If you are a government of vampires holding millions of people in thrall as cattle, the hunters carrying crosses, mallets and stakes are absolutely domestic terrorists.

Sam L. said...

I've never been in Tulsa, but I did have about half a year in Lawton. Small town. Quiet. But the wind blew in a Draft notice...so I signed up with the USAF.

Etaoin Shrdlu said...

I would venture that the Deep State people see it as their right to do all they do, and also a genuine necessity. The benighted, unwashed, non-elite rubes of flyover America are just not really capable of self government in the last on e hundred years or so. 'I mean, those people didn't even go to an elite university!' Or understand that 'nations are so obsolete these days! We all live in a new world now, and of course we believe in the Constitution! It's framed on the wall of my summer cottage, with all my legacy L.L. Bean' cottage furniture, next to my parents' Norman Rockwell prints!

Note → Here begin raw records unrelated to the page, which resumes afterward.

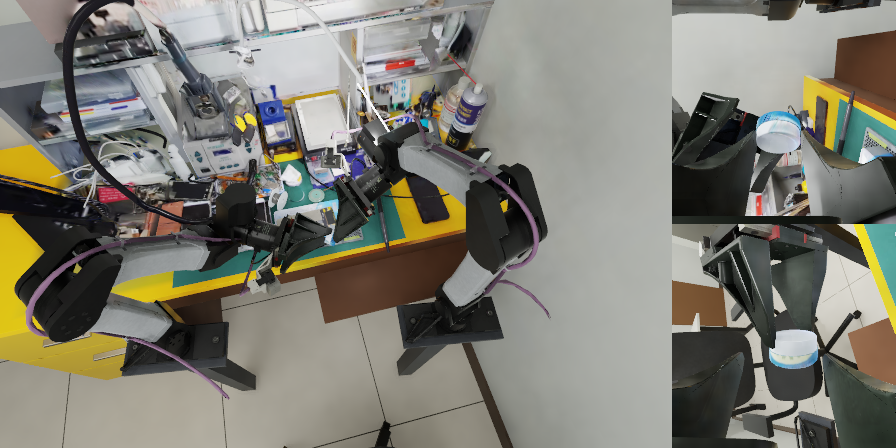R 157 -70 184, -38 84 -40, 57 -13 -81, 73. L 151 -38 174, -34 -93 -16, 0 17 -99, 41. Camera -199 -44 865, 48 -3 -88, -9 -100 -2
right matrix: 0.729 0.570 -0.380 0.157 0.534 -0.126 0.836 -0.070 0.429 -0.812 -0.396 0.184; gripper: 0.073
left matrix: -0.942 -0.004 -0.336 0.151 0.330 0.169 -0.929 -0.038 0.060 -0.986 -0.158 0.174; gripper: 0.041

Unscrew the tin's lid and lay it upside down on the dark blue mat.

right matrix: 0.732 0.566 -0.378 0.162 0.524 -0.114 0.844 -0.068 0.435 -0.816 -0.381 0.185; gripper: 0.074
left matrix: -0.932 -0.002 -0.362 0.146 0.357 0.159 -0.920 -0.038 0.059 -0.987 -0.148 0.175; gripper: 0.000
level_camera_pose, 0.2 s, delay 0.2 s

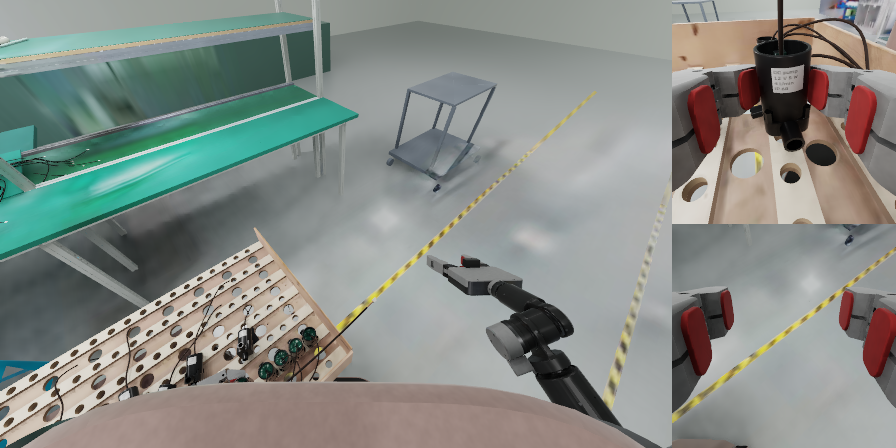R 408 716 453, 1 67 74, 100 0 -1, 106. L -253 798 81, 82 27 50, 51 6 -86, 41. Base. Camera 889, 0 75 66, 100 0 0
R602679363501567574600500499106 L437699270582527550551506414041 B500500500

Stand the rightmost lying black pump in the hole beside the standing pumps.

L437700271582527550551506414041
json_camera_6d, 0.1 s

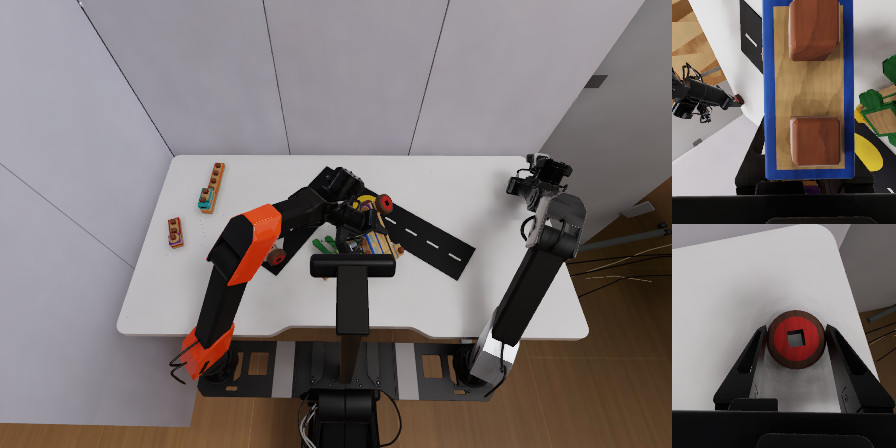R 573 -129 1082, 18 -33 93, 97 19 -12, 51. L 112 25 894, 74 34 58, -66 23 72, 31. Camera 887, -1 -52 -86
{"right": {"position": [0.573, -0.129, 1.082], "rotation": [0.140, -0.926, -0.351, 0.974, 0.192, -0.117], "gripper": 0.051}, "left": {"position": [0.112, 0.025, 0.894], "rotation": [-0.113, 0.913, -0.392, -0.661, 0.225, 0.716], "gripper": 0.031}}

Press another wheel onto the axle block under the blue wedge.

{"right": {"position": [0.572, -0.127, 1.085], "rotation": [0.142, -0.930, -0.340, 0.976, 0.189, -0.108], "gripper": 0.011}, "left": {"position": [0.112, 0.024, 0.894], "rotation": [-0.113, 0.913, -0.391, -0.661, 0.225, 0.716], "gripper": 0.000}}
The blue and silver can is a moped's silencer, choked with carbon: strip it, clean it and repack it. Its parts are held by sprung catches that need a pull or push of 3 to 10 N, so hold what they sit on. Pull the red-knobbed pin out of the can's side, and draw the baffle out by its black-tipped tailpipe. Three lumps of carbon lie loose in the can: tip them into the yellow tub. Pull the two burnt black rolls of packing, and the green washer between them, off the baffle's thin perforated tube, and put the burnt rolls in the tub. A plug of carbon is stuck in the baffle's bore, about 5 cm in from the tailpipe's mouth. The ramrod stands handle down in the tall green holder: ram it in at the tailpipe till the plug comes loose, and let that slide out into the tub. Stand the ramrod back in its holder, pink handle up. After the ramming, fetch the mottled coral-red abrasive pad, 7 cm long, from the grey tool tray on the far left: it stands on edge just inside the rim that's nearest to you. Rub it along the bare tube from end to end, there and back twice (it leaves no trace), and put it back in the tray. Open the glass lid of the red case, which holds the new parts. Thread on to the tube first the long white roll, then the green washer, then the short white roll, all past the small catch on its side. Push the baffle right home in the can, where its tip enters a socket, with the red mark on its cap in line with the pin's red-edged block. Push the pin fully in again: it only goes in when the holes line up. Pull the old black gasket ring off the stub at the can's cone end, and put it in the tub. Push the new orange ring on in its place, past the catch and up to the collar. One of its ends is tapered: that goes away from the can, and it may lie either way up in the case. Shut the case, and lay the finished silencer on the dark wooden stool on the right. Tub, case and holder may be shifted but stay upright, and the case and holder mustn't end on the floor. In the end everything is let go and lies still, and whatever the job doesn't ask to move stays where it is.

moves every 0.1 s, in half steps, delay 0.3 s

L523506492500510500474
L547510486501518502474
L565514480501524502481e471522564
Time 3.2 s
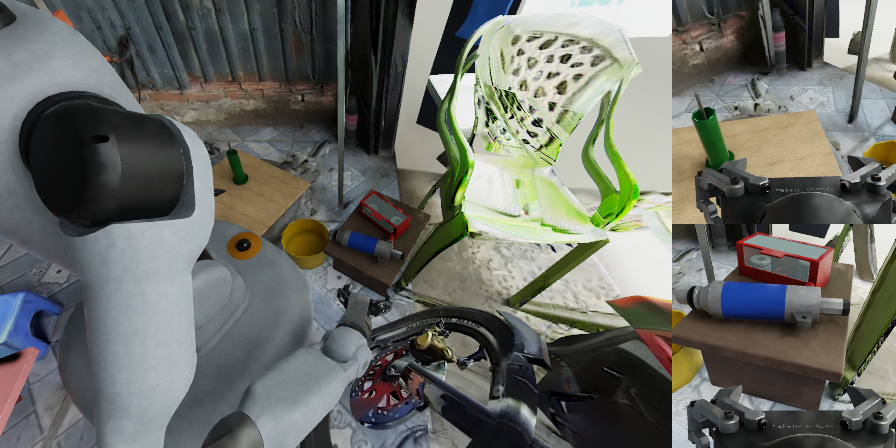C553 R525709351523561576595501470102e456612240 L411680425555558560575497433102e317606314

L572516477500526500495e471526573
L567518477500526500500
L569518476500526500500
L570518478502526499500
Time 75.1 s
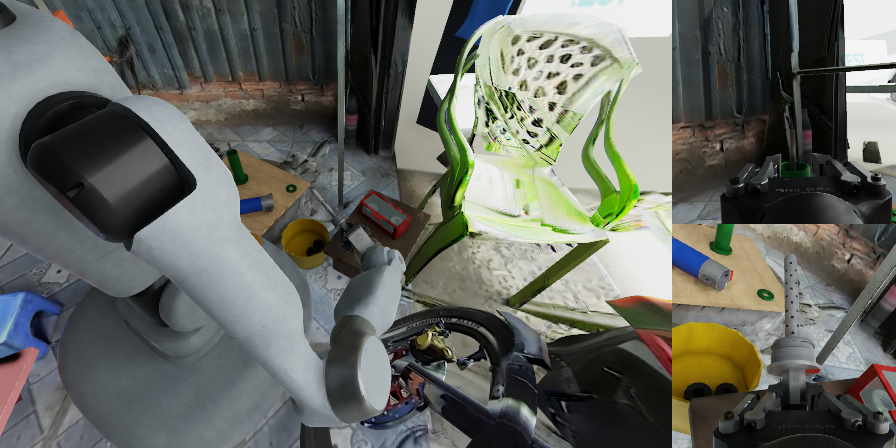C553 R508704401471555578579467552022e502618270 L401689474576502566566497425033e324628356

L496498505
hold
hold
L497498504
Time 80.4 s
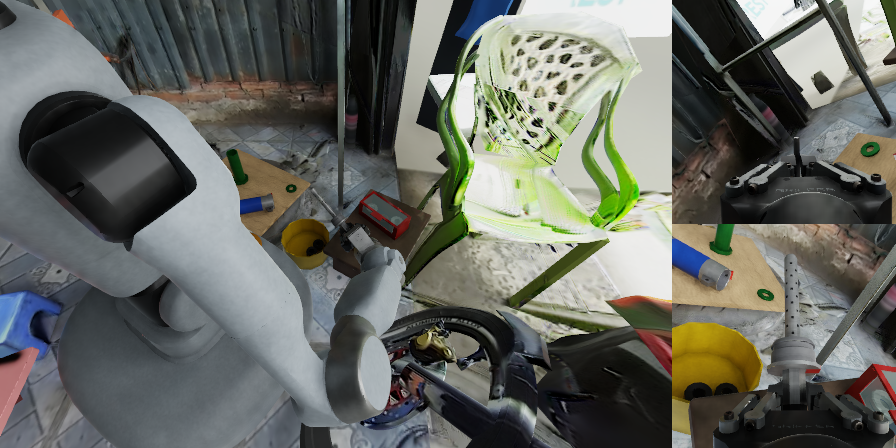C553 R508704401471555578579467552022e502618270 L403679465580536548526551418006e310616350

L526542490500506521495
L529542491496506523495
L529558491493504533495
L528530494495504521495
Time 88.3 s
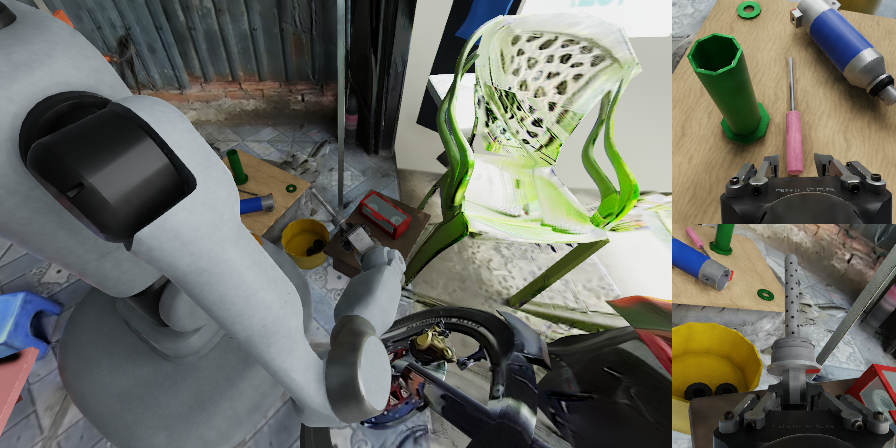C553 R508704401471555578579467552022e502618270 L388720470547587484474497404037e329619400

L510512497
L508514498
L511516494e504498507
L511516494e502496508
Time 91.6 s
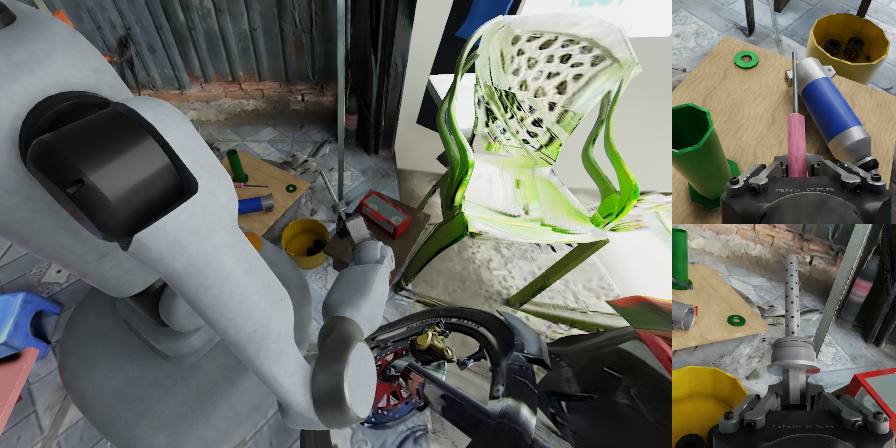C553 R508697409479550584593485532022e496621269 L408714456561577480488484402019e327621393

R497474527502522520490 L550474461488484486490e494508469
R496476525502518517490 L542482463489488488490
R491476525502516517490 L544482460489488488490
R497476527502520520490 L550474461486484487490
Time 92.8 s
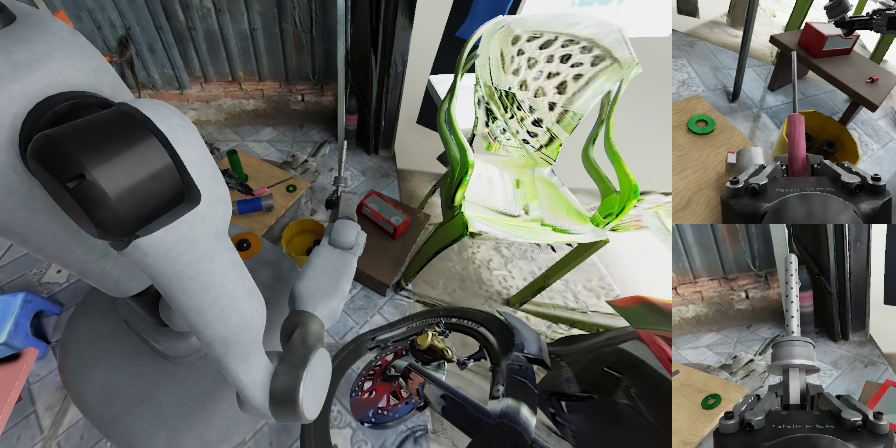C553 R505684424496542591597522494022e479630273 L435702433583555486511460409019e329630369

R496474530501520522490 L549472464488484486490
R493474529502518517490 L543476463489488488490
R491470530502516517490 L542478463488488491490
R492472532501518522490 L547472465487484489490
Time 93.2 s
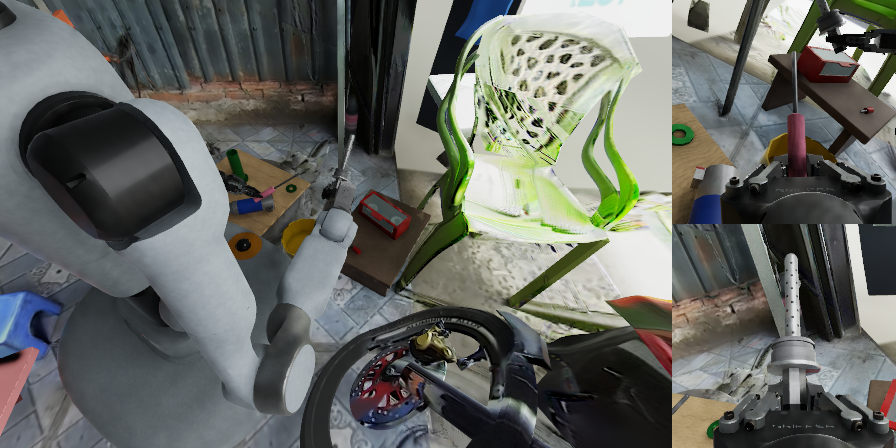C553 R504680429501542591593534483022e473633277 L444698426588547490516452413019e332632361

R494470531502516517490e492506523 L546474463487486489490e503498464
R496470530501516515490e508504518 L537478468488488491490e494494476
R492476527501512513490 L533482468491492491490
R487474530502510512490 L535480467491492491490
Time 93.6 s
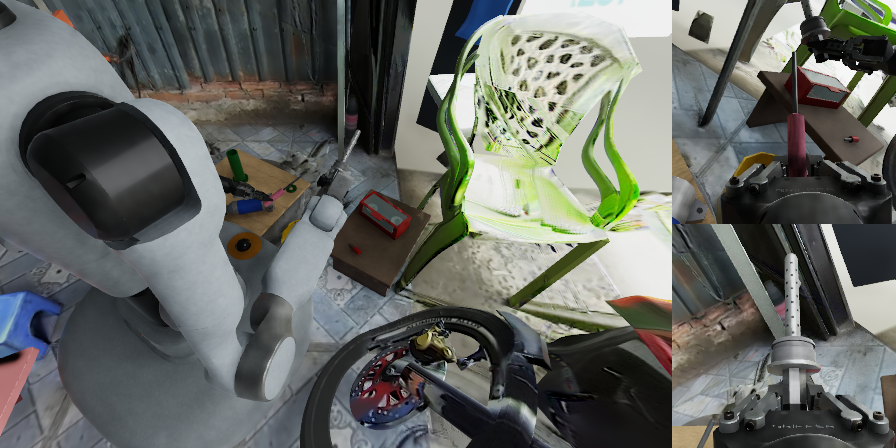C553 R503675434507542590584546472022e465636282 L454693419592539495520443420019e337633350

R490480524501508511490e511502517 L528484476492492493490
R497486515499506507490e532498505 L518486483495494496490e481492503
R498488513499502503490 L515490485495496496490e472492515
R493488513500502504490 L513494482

But we can't really live that way any more!'

Sam L. said...

Can anyone out there tell me exactly (or approximately) WHAT QAnon really is? Other than a bugaboo of the Left???? All I get is "The monsters are coming! THE MONSTERS ARE COMING!!!!!111111!!!!!AAAAAAIIIIIiiiiiiiieeeeeeeeeeeeeeeeeee!!!"

Unknown said...

Wiki actually does a decent job of breaking it down...

https://en.wikipedia.org/wiki/QAnon

QAnon[a] (/ˌkjuːəˈnɒn/), or simply Q, is a discredited American far-right conspiracy theory alleging that a cabal of Satanic,[1] cannibalistic pedophiles run a global child sex trafficking ring and conspired against former President Donald Trump during his term in office.[2][3][4][5] QAnon is commonly described as a cult.[6][7][8]

The Neon Madman said...

You have to put the skeer in 'em, and keep the skeer in 'em.

- reportedly said by Gen. Forrest

Tschifty Mccoy said...

Anyone who goes to Wikipedia for an explanation is asking to be misled.

Philip Sells said...

It would never have occurred to me to think of the anniversary of Tulsa 1921 as the kind of memorable date on which to carry out such activities with any kind of psychological impact on anyone except history nerds. Am I wrong? Of course, it's also true that I wasn't studied up at all on the original event until a few days ago, so maybe I am missing something.

John in Indy said...

In other words, this will be a bad time to have to defend yourself from the Burn Loot Murder crowds.
John in Indy

McChuck said...

Comments from the riot-age crowd:
"Where's Tulsa?"
"Tulsa existed a century ago?"
"Did something happen there?"

jaynie said...

“ Furthermore, they know that if they're exposed and lose power, they'll be called to account for their crimes.”

They know this?

Sam L. said...

Unknown, I've looked at Wikipedia for it, and it seems to be all bafflegab to me. My Magic 8-Ball tells me, "This is CLASSIC bafflegab, and you can tell them I told you so.

Nick Flandrey said...

Anyone consider that the warnings and identifiers are correct? They are just premature and ENTIRELY from the point of view of the existing power structure. After all, there is lotsa talk on the right about when the revolution comes, when the shooting starts, the inevitability of a civil war, etc.

WE will be the insurgents. We will be the terrorists blowing up government officials, etc. We think of ourselves as the good guys but everyone does. .Gov definitely will think of us as the bad guys, and they will shape the narrative that way with all the resources at their disposal.

Get used to the idea. The rules have changed. The right is going to fill that role, so it's time to get our heads around that.